The impact of Israel’s “disengagement” (retreat) from terrorist strongholds in Gaza and Samaria would not be limited to Israel. “Disengagement” would undermine vital American interests in the Middle East and beyond.
“Disengagement” would be inconsistent with America’s non-compromising war on Islamic terrorism. Retreat by Israel, the role model of countering terrorism, would reward and energize regional and global terrorism, including anti-American terror lords. “Disengagement” would bolster the Palestinian Authority, which has been the most sustained pro-Saddam, pro-Bin Laden, pro-Iran, pro-Russia, pro-North Korea, and pro-China regime in the Middle East. “Disengagement” would transfer control of Gaza air and sea ports to the Palestinian Authority. They could become a platform for Iranian, Russian, Chinese, North Korean intelligence and military personnel and equipment, at the expense of American posture in the eastern flank of the Mediterranean. “Disengagement” would upgrade the position of the Palestine Liberation Organization, which has been the most lethal threat to the pro-American, feeble Hashemite regime in Jordan. “Disengagement” would re-engage the military forces of Egypt and Israel in a terror-ridden area. It would lead – inadvertently or intentionally – to diplomatic and possibly military confrontations, exacerbating regional instability, and sucking America into an unnecessary conflict between two of its allies.
“Disengagement” and American interests constitute an oxymoron, as evidenced also by recent precedents. The July 2000 Israeli “disengagement” from South Lebanon has propelled Hezbollah from a small local terrorist group to a prominent regional terrorist organization, haunting American GIs in Iraq and Afghanistan. The 1994-98 series of “disengagements” from 85% of Gaza and 40% of the Judea and Samaria have created the largest terrorist base in the world, controlled by the PLO, the role model of hijacking, hate education, and international terrorism. It has caused the Hashemites to be sleepless in Amman, and it has provided a platform and a tailwind to Middle Eastern terrorists, including Palestinians fighting America in Afghanistan and Iraq.
The time to examine the impact of Israel’s “disengagement” on vital American interests is before – and not after – its dire consequences fall upon American GIs in Iraq and Afghanistan.
President Bush has elucidated his opposition to the concept of “disengagement” (retreat) in his June 28, 2005, speech at Fort Bragg: “Terrorists believe [that] they can force us to retreat. They are mistaken. … There is only one course of action against them: to defeat them abroad before they attack us at home. …” Mr. Bush has presented a worldview that professes a comprehensive, devastating offensive on the terrorists’ own ground. He aims to obliterate the political, financial, and operational infrastructure, while refusing to negotiate, appease, or retreat.

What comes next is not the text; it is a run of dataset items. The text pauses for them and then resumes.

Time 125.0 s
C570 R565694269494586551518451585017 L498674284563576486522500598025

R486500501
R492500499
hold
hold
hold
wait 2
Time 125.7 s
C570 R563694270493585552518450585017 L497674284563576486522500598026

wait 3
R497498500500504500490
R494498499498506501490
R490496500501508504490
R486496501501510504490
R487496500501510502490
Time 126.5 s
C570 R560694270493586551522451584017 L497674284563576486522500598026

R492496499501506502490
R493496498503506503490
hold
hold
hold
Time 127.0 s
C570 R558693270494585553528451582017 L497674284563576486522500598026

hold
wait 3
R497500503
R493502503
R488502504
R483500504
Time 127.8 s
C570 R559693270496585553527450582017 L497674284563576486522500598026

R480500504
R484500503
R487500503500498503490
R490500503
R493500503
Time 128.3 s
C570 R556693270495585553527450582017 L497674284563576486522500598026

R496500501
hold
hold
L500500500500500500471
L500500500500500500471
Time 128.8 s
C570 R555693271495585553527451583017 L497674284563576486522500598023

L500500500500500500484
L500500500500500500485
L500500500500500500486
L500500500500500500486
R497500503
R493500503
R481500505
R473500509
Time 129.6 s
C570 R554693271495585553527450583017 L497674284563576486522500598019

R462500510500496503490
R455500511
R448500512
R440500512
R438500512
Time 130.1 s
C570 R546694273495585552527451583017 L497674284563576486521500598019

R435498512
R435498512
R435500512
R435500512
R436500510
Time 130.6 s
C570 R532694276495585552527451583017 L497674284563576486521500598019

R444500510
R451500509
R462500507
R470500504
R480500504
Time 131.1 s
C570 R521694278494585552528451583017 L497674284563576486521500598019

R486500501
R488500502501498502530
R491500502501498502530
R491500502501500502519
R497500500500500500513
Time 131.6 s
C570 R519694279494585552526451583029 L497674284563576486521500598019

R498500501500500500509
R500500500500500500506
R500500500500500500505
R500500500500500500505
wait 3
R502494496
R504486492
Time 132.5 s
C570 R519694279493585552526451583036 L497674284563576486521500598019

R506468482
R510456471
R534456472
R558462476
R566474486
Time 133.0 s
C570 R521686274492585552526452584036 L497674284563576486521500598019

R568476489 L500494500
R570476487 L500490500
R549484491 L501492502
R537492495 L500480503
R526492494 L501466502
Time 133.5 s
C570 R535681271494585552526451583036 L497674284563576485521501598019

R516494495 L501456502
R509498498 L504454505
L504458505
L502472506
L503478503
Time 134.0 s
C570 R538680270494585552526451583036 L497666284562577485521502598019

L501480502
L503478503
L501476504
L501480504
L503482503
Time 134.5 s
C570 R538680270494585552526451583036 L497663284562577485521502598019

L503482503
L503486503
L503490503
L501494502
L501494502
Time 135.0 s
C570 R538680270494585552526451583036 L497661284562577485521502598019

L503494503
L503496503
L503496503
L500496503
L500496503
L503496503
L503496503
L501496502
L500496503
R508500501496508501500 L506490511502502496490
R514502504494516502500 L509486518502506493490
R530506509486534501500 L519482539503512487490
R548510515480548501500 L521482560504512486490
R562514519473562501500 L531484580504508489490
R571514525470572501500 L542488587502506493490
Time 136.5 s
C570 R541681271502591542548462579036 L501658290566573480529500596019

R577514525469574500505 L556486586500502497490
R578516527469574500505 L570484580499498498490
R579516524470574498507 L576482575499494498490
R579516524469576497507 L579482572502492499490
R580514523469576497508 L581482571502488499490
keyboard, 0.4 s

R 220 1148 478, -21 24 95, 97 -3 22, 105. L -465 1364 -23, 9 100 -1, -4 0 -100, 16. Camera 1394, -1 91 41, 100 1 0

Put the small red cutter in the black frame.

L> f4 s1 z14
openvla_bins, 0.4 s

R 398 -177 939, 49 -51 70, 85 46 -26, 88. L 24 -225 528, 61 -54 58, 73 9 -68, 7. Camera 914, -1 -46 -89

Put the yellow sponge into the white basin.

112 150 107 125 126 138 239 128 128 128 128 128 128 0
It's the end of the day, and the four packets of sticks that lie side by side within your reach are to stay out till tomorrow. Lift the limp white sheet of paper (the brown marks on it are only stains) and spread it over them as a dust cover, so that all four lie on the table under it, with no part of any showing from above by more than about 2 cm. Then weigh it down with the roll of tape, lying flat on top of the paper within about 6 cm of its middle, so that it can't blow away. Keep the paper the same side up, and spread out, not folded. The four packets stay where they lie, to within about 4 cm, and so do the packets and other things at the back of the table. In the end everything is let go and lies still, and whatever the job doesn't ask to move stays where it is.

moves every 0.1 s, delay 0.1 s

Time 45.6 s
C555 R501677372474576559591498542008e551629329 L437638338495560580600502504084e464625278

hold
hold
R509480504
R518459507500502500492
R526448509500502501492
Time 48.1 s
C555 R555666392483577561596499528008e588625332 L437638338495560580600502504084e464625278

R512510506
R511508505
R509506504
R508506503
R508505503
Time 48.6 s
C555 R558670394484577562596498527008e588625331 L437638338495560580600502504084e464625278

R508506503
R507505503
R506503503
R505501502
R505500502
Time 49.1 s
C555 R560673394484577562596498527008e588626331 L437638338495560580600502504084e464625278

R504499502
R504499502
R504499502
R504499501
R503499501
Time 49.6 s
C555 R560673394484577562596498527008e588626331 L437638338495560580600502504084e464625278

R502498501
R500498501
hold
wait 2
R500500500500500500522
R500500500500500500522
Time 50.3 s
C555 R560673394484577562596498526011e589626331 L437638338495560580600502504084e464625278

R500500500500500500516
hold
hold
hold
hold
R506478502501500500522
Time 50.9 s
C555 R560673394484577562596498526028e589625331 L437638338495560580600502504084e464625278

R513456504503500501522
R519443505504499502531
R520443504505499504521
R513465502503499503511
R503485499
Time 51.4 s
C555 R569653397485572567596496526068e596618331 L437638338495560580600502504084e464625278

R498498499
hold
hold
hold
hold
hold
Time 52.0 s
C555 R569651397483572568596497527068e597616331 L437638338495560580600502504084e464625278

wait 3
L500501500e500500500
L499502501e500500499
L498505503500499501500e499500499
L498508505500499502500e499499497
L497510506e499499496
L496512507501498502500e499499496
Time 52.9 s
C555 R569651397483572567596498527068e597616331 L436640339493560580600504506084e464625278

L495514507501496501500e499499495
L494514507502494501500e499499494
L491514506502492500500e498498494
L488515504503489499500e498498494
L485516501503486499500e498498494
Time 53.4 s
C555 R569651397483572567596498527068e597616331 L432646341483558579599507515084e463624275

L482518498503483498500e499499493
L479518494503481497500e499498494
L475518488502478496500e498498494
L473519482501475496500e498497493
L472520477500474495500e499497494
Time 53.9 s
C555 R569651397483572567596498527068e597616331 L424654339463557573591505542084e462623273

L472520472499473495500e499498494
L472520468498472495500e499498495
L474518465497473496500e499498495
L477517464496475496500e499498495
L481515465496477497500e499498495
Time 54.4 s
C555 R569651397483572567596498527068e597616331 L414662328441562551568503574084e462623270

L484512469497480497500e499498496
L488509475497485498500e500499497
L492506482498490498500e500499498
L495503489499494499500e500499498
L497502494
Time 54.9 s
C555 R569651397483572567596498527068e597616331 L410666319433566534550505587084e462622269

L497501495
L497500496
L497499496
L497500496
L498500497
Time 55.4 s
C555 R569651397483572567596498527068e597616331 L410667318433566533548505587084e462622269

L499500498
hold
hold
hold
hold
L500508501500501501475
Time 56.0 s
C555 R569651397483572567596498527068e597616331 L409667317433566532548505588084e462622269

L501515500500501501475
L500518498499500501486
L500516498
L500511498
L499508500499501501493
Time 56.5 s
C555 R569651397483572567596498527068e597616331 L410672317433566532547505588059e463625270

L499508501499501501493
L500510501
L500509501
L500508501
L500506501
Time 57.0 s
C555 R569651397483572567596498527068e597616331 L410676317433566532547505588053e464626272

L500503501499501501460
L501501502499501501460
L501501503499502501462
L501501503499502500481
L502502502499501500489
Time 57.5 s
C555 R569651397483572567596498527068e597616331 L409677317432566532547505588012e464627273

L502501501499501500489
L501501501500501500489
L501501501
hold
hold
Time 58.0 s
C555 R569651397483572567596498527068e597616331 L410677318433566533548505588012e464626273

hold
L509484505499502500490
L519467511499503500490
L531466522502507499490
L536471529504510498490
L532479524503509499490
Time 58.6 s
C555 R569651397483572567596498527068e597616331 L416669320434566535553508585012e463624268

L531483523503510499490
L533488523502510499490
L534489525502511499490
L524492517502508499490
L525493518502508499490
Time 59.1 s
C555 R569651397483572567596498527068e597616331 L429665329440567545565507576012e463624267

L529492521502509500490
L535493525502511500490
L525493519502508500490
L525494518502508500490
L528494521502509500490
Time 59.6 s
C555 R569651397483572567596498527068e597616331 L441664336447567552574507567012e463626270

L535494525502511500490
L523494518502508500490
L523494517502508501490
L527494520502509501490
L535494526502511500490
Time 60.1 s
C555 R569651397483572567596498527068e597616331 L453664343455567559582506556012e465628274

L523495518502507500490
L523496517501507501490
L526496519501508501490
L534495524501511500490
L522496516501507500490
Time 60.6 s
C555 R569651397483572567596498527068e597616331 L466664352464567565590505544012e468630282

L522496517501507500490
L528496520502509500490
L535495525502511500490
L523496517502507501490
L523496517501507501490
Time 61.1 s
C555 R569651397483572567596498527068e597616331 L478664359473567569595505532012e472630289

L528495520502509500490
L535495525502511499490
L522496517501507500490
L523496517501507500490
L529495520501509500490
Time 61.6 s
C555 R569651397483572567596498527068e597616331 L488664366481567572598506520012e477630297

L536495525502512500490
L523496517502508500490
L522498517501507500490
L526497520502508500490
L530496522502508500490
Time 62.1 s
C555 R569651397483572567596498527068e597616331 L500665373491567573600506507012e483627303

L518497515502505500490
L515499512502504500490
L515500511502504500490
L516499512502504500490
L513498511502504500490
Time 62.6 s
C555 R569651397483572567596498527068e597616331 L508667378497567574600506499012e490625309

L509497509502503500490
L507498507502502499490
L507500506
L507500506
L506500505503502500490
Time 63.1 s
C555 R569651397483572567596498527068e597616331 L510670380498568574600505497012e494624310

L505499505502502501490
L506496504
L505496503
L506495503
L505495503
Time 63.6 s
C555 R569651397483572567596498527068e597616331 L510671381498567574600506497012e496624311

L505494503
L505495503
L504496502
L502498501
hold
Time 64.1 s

Mr. Bush has concluded the proper lessons from a series of American “disengagements,” which emboldened Islamic terrorism. In 1979, America “disengaged” from Iran following the embassy takeover by terrorists. In 1983, America “disengaged” from Lebanon following the murder of 300 Americans by PLO and Syria-assisted Hezbollah terrorists. In 1993, America “disengaged” from Somalia, in reaction to the lynching of American Marines by Muslim terrorists. These “disengagements” fueled anti-American terrorism, which intensified in 1993, 1995-96, 1998, 2000, and 2001 with the first attempt on the Twin Towers, the terror attacks on American GIs in Saudi Arabia, the explosions in the American embassies in Kenya and Tanzania, the murder of 17 sailors on the USS Cole in Aden, and the terror blitz of September 11, 2001.
Mr. Bush is determined to avoid errors committed by former presidents, who preferred “disengagement” from – rather than head on military engagement with – terror regimes. They confined counter-terror to limited operations, and promoted negotiation and cease-fire with terrorist regimes. Their “disengagement” from a decisive battle against terrorism, facilitated the engagement of terrorists with the American mainland.
Since 1993, the Palestinian Authority has benefited from a sequence of American-encouraged Israeli “disengagements.” Since 1993, America has been plagued by an unprecedented wave of Islamic terrorism, which has been energized by Israel’s retreats in the face of Palestinian terrorists. Would America encourage Israel to persist in “disengagements” (retreats), thus learning from history by repeating – rather than by avoiding – costly errors?